We are viewing network reports that show numerous IP addresses that are pulling large bandwidth from our SEPM servers, and are trying to find a trend.
I am creating a custom report that takes an IP address, and queries the SQL database for various information about the SEP client.
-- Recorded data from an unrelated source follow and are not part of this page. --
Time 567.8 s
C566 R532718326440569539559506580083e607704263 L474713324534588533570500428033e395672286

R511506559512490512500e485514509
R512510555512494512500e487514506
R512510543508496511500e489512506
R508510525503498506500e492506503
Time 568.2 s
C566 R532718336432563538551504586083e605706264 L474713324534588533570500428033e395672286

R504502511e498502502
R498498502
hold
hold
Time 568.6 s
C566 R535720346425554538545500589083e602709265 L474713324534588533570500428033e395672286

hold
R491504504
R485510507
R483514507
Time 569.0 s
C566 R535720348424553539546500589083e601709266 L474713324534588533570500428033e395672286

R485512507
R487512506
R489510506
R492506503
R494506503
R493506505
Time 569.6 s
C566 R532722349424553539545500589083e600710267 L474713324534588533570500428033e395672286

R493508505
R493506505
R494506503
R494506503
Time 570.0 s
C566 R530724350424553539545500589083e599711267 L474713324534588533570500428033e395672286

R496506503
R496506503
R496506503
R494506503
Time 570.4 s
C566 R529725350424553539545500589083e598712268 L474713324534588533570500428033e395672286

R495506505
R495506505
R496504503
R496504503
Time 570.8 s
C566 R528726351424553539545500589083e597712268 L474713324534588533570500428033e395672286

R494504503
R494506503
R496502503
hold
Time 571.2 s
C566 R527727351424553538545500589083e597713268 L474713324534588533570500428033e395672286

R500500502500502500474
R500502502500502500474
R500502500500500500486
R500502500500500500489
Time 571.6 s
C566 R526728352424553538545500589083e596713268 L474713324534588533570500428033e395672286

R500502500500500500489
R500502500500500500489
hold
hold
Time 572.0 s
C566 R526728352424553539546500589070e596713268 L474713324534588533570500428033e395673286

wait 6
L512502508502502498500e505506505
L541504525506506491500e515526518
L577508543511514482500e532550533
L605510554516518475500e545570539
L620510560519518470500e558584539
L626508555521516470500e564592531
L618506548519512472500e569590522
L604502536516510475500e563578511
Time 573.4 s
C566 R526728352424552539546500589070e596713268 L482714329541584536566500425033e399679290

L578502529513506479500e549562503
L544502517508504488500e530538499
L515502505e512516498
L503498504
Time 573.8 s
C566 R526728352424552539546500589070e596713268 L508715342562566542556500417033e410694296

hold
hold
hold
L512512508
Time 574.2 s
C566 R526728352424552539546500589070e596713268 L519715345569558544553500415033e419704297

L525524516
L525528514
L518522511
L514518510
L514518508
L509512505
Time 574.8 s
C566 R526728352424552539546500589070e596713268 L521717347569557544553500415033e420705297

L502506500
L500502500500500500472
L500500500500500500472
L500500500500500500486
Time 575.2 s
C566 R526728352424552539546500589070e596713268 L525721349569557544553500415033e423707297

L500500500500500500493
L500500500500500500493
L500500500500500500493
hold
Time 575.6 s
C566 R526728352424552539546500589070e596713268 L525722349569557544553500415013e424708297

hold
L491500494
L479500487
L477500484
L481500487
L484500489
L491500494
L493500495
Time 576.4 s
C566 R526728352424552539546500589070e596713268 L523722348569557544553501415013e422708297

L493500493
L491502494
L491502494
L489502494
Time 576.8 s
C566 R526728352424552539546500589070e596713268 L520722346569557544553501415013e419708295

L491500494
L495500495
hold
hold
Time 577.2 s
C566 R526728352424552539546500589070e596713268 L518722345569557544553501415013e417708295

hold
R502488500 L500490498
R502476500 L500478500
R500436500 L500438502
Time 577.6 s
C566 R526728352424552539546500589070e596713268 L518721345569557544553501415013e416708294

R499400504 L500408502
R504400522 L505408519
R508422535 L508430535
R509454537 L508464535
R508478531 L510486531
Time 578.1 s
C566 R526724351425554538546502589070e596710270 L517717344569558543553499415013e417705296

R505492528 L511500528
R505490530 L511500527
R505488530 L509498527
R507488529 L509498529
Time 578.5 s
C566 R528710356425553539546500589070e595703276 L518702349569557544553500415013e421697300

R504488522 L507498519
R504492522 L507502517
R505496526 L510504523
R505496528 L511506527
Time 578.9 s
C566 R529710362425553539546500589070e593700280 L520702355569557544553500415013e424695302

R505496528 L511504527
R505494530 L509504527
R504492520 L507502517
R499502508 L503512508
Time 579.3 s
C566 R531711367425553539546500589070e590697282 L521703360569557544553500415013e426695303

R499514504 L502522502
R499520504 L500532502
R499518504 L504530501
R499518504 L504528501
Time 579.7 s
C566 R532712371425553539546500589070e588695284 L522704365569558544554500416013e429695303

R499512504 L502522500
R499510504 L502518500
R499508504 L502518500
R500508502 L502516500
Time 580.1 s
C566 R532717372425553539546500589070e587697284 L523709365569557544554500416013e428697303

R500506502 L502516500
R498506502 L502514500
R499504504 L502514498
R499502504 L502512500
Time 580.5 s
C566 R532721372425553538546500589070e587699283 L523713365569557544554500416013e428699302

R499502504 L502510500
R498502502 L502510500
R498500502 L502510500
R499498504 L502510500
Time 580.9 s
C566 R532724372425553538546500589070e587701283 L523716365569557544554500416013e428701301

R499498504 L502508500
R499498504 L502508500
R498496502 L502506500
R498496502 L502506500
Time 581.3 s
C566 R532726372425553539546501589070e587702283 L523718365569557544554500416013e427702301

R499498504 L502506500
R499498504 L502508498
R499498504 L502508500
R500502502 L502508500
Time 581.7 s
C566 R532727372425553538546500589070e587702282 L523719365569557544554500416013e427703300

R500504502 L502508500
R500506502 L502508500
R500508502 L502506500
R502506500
Here is the SQL query so far:
SELECT dbo.sem_computer.COMPUTER_NAME,[IP_ADDR1_TEXT],(dbo.SEM_AGENT.FREE_DISK/1073741824)as 'Free Disk Space (GB)',
(dbo.SEM_COMPUTER.DISK_TOTAL/1073741824) as 'Total Disk Space (GB)',
(dbo.SEM_AGENT.FREE_MEM/1073741824) as 'Free Memory (GB)', (dbo.SEM_COMPUTER.MEMORY/1073741824) as 'Total Memory (GB)',
dbo.SEM_COMPUTER.OPERATION_SYSTEM,NAME, SEM_AGENT.MAJOR_VERSION
FROM dbo.sem_computer, [dbo].[V_SEM_COMPUTER], dbo.IDENTITY_MAP, dbo.SEM_CLIENT, dbo.SEM_AGENT
WHERE [dbo].[V_SEM_COMPUTER].COMPUTER_ID = SEM_COMPUTER.COMPUTER_ID
AND dbo.SEM_CLIENT.GROUP_ID = IDENTITY_MAP.ID
AND dbo.SEM_CLIENT.COMPUTER_ID = dbo.SEM_COMPUTER.COMPUTER_ID
AND dbo.SEM_COMPUTER.COMPUTER_ID = dbo.SEM_AGENT.COMPUTER_ID
AND [IP_ADDR1_TEXT] = 'TYPE IN THE IP ADDRESS'
What tables and colums have the date of Antivirus, Proative Threat Protection, Network Threat protection definitions, and the last time the SEP client successfully communicated with the SEPM server?